Last month, Luzhkov suggested cloud-seeding during the winter for the first time, arguing that it would not only save Moscow money and headaches but help crops in the rural areas around the capital."What if we force this snow to fall beyond Moscow?" he asked, according to The Moscow Times. "The Moscow Region will have more water, bigger harvests, while we will have less snow."
The Moscow Region -- a separate district around the capital -- isn't welcoming the idea, and the local ecology minister said the plan must be studied by ecologists before it goes forward.

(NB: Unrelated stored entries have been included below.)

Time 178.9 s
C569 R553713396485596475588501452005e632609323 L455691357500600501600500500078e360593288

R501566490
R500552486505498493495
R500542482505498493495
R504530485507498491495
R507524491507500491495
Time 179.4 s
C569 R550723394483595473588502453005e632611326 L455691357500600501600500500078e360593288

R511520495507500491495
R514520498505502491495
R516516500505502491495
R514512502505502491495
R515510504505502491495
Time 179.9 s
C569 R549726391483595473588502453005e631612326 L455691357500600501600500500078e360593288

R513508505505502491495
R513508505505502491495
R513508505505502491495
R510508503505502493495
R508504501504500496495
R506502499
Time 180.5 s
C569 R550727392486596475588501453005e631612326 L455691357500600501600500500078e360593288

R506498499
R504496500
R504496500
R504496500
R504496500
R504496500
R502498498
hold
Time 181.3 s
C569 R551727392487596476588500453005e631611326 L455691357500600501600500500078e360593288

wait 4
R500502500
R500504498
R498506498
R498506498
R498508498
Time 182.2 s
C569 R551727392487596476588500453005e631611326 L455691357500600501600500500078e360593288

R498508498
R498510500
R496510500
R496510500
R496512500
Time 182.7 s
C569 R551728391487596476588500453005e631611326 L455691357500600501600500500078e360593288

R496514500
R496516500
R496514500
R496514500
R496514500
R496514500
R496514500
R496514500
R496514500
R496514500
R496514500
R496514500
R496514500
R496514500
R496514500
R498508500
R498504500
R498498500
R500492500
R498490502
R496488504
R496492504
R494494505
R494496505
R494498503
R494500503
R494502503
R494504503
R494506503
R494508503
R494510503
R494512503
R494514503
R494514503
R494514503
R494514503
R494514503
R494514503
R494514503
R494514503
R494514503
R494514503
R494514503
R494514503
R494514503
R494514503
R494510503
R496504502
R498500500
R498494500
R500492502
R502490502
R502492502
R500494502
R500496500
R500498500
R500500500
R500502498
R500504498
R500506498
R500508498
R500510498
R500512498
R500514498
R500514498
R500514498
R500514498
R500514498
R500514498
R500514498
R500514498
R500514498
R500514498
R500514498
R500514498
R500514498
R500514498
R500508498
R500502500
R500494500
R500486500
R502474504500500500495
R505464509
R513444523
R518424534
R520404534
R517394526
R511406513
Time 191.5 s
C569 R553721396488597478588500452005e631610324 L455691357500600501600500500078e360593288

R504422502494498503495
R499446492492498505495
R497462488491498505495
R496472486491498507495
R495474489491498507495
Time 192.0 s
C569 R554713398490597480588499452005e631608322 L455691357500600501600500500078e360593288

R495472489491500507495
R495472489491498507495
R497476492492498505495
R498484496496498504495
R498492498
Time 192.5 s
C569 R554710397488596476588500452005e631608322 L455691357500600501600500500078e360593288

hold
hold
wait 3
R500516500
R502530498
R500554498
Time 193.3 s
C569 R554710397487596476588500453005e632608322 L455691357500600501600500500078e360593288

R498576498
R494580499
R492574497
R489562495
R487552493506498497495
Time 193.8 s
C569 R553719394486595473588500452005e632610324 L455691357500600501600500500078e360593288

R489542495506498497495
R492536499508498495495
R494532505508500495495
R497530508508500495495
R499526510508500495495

"The population of Moscow Region is concerned by this issue. We have received a lot of messages," said Ecology Minister Alla Kachan, according to the RIA news service.
Those messages may be coming from high places. Some of Moscow's powerful officials live outside the city and would have to navigate snowier roads to get to work.
"We'll need additional money for removing the snow. Where will we get it?" Pavel Lykov in the Region's public utilities and transport department told the Izvestia newspaper. "When they prevent clouds in Moscow in the summer, the cucumbers turn yellow. … The question is: is it safe?"
Tampering with Nature Sparks Protest
Luzhkov should think twice about interfering with the climate on this scale says Greenpeace Russia's Alexei Kiselev.
"People are calling us, people are writing us" by the thousands, he told ABC News. "From year to year, [Luzhkov's] ideas get more and more crazy."
Kiselev, who campaigns against toxic environmental issues, points to several ways the plan would affect the environment. First, he said, Moscow needs snow to protect its green spaces. Also, the "outdated" planes to be used and the chemicals sprayed are fundamentally harmful.
The environmental activist said this idea smacks of a ploy to lift Luzhkov's sagging popularity and said he expected the plan to die under review by a governmental body that would strike it down because of its environmental and logistical ramifications.
"Nobody knows what he's thinking. He can't even explain his ideas," said Kiselev. "If he's smart enough, he won't go through with it."